だが、その驚きは長く続かない。黄金の光が揺らぎ、今度は純粋な「怒り」へと変わった。
巨大な腕が振り上げられ、私に死の影を落とす。
私は、わずかに残った魔力を総動員し、セレネを握りしめて地面を蹴った。
思考を加速させる。正面からの力比べは論外。ならば――この地形を、最大限に利用する!
爪が振り下ろされる瞬間、私は横へと跳んだ。轟音と共に、先ほどまで私がいた地面が粉砕され、石片が霧の中に舞い上がる。
私はクレーターの急な斜面を、まるで駆け上がるように走る。
背後から、苛立たしげな唸り声と、岩を砕く爪音が追ってくる。その巨体は驚くほど俊敏だが、私の身軽さにはついてこれない。
岩場から岩場へと飛び移り、ドラゴンの爪を、何度も、何度も空振りさせる。谷全体が揺れ、岩屑が雨のように降り注いだ。ほんの一歩間違えれば死ぬ。だが、その死の縁は、むしろ私の感覚を極限まで鋭く研ぎ澄ませていった。
見えた。
爪を振り下ろした直後、ほんの一瞬だけ露わになる――鱗に覆われていない、関節の内側。
私は、頭上にある、ひときわ高くそびえる岩柱を駆け上がる。私を見上げたドラゴンが、再びその巨大な爪を振り上げ――今だ!
私は、岩柱の頂点から飛び降りた。
落下による重力の加速を、そのままセレネの刃に乗せ、逆手に握り直した剣を、がら空きになったその一点へと、全力で突き立てた。
ザシュッ――!
確かな手応えと共に、分厚い筋肉を裂く感触が腕を伝った。
「グルオオオオオオッ!」
初めて聞く、苦痛に満ちた咆哮。
巨体が後ずさり、傷口から灰色の血を流す。だが、傷は浅い。致命傷には、ほど遠い。
そして、黄金の瞳が、今度こそ本物の殺意を宿した。
黄金の瞳が、鋭く細められた。
傷ついた脚など意にも介さぬように、巨体は再び私へと向き直る。息が詰まるほどの圧迫感。谷の空気そのものが、竜の怒気で満たされていく。
口が、大きく開かれた。だが、そこから吐き出されたのは瘴気のブレスではなかった。
それは、詠唱ではない。私の知識でもほとんど記録のない、古代竜の「言葉」。
空気そのものが言霊に震え、足元の地面に巨大で複雑な魔法陣が瞬時に浮かび上がる。
反応するより早く、地面から無数の光の鎖が伸び、私の手足を瞬時に絡め取った。
「――っ!」
全身の自由が奪われ、セレネすら動かせない。鎖は焼けるように熱く、そこから侵入してくる異質な魔力が、体内のマナの流れを乱していく。呼吸が浅くなり、心臓の鼓動さえ、不自然に重くなった。

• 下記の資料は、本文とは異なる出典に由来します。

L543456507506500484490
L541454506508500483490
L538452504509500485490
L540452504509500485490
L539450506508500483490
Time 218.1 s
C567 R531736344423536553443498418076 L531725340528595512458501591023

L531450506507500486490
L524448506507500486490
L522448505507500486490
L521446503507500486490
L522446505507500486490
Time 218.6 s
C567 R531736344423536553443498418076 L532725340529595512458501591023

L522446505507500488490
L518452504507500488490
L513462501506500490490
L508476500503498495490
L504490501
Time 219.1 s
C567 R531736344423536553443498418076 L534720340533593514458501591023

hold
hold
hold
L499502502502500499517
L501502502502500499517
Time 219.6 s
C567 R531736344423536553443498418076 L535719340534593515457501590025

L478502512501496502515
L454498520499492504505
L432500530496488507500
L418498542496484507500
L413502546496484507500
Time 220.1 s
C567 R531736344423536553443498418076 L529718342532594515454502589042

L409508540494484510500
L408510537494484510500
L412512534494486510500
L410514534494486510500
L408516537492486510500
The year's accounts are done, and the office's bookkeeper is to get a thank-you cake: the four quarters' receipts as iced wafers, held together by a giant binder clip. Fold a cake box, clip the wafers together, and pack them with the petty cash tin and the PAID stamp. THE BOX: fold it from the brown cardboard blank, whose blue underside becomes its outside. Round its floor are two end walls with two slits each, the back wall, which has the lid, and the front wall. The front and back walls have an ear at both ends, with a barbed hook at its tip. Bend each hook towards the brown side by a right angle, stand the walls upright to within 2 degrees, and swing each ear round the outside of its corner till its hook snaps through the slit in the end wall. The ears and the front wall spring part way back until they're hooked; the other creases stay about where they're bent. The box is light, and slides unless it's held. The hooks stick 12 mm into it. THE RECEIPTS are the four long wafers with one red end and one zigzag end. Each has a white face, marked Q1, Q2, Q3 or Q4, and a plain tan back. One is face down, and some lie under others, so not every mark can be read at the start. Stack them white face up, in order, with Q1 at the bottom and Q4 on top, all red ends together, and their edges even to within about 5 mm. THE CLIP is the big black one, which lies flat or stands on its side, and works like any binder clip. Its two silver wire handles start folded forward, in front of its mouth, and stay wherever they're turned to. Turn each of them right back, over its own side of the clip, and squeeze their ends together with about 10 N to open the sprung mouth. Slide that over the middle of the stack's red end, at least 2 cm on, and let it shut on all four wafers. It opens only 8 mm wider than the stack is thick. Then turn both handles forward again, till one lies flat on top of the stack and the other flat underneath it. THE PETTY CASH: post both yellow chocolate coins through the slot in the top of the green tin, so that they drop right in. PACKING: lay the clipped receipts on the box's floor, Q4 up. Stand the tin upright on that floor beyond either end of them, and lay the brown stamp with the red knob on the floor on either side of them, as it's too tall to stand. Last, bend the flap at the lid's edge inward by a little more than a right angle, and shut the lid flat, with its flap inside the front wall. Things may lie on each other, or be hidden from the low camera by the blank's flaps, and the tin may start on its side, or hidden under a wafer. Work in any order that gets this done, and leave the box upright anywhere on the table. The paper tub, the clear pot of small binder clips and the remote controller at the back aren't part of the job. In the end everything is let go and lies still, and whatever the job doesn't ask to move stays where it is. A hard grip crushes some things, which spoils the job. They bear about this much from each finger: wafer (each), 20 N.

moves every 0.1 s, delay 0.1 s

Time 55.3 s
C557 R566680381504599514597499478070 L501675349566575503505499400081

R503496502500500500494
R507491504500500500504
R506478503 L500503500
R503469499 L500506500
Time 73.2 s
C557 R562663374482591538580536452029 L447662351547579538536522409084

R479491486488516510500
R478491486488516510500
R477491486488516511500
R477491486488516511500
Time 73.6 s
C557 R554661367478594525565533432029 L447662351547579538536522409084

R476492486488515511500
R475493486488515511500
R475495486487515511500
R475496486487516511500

ゆっくりと、巨大な頭部が私の眼前へと降りてくる。熱い吐息が肌を焼き、溶岩のような匂いが鼻腔を刺した。その黄金の瞳が、まるで標本でも観察するように、私の全てを測っている。
ここまで、か。
そう思った瞬間、胸の奥で、何かが燃え上がった。
父から受け継いだ月鋼、グラックさんと作り上げたセレネ、アークライトでの出会い、そして――故郷で待つ、友の顔。
(いいえ……まだです。私は、まだ、死ぬ気はありません!)
私は鎖に締め上げられた腕の中で、かすかに拳を握った。そして思い出す。腰のポーチに眠る、最後の切り札を。
指先が、ポーチの奥でひんやりとした硬い感触を捉える。ロックリザードの魔石。
――賭けだ。失敗すれば、私ごと吹き飛ぶ。
鎖に締め付けられたまま、私は残っている魔力の最後の一滴までを、その石の奥へと、無理やりねじ込んでいった。
魔石が、私の魔力を拒むように激しく震える。それでも、容赦なく押し込む。
そして、私の知識が知る限り、最も脆い魔石の内部構造の一点だけを、狙い撃つ。
――砕けろ!
ピシリ、と。手の中で、乾いた亀裂の音が走った。
同時に、熱い奔流が指先から腕へ、そして全身へと一気に駆け抜ける。魔石の亀裂から、荒々しい土属性の魔力が、洪水のように噴き出したのだ。
谷の地面が震え、細かい石が宙に舞い上がる。
その急激な変化に、目の前のドラゴンが反応した。黄金の瞳に、初めて焦りの色が差す。
土の魔力は瞬く間に地面へと浸透し、足元の大地が膨れ上がった。鋭い石槍が、次々と地表を突き破り、私を拘束していた光の鎖を、内側から引き裂いていく。
私は、その衝撃を利用して、拘束から完全に抜け出した。
まだだ。まだ、終われない。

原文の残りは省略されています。